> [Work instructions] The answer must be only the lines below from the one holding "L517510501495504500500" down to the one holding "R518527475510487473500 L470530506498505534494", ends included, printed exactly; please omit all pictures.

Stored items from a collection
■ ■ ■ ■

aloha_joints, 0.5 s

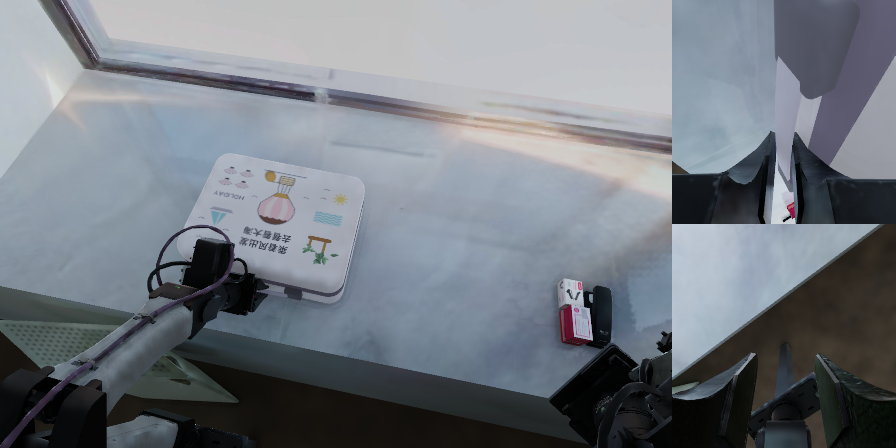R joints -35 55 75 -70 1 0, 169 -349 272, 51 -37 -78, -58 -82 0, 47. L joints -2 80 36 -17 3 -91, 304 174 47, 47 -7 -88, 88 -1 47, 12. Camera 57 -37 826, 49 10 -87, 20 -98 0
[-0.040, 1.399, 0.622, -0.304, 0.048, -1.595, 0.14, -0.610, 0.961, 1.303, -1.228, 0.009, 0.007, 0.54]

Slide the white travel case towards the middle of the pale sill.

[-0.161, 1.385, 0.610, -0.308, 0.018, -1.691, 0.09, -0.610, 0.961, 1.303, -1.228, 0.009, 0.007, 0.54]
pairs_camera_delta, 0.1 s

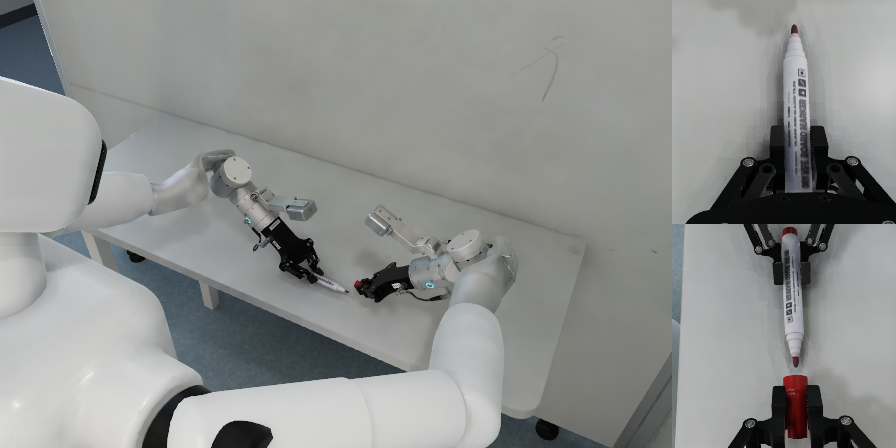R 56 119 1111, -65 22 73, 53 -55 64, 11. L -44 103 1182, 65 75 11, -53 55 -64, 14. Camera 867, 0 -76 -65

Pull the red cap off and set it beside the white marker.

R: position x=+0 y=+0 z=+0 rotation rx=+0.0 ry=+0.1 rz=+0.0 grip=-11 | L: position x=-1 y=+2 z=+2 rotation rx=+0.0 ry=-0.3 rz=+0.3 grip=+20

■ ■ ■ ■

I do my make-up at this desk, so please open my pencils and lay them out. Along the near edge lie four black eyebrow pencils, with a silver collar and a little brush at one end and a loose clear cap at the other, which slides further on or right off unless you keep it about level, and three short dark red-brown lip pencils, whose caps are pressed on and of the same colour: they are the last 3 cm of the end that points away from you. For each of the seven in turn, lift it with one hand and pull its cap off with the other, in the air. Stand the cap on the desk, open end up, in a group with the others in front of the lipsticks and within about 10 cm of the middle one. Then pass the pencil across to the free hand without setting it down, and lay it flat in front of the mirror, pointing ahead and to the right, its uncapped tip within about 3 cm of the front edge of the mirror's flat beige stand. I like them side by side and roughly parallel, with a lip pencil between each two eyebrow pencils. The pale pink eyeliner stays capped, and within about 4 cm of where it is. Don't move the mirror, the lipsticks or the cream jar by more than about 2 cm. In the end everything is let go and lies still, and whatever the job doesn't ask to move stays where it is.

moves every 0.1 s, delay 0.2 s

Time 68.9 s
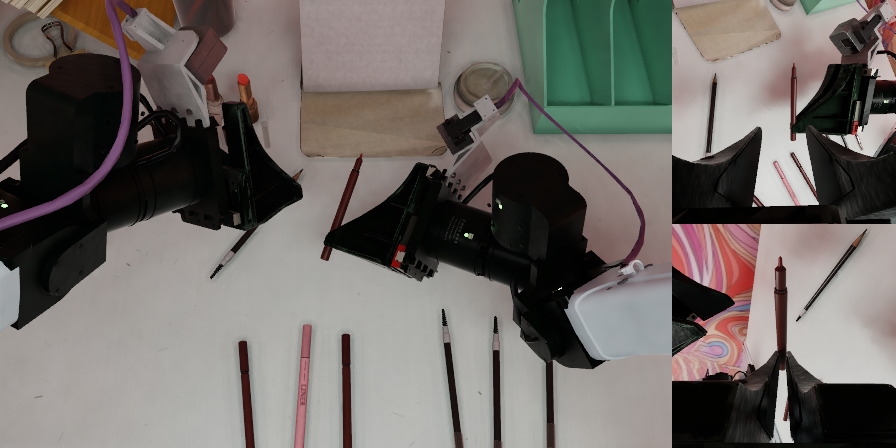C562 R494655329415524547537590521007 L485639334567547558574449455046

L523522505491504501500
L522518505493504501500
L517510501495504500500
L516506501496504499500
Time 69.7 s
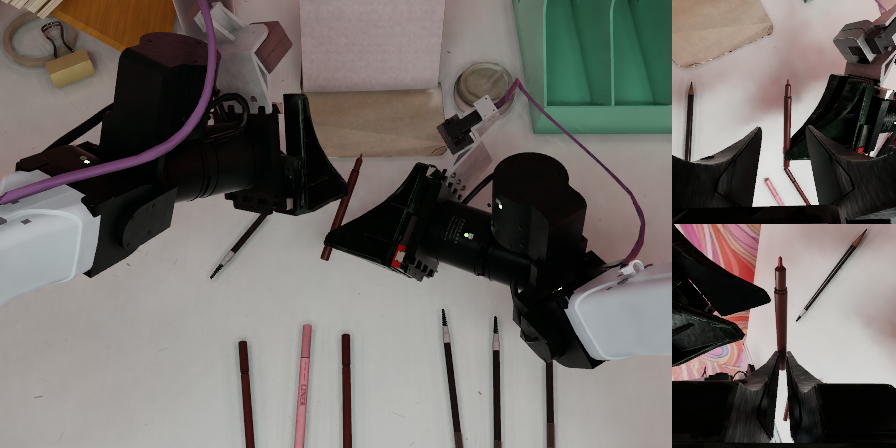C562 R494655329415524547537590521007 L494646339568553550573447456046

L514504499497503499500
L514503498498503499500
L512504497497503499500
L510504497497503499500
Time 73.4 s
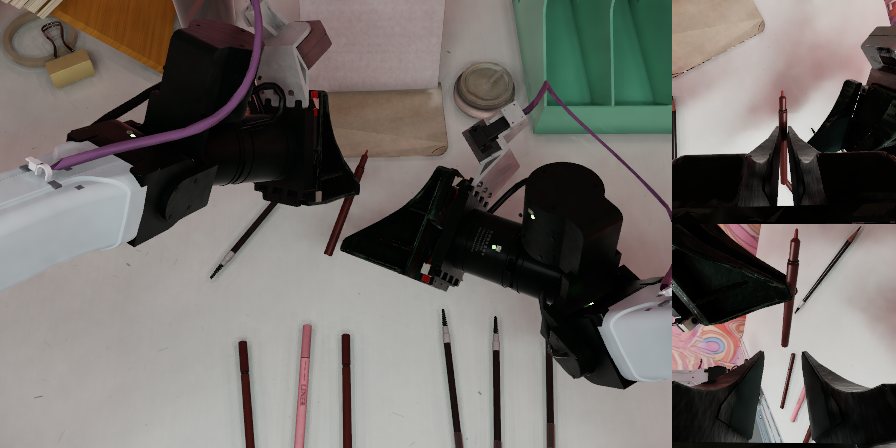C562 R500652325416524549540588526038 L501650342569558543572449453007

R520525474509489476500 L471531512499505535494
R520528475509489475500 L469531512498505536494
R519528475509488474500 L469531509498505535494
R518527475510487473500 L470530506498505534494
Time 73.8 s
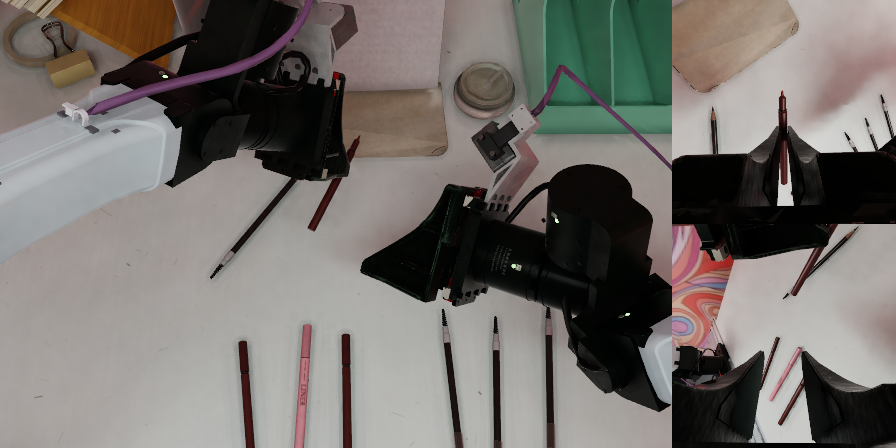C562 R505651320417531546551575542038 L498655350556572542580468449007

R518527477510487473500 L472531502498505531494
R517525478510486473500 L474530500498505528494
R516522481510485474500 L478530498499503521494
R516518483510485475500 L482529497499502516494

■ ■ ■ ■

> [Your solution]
L517510501495504500500
L516506501496504499500
Time 69.7 s
C562 R494655329415524547537590521007 L494646339568553550573447456046

L514504499497503499500
L514503498498503499500
L512504497497503499500
L510504497497503499500
Time 73.4 s
C562 R500652325416524549540588526038 L501650342569558543572449453007

R520525474509489476500 L471531512499505535494
R520528475509489475500 L469531512498505536494
R519528475509488474500 L469531509498505535494
R518527475510487473500 L470530506498505534494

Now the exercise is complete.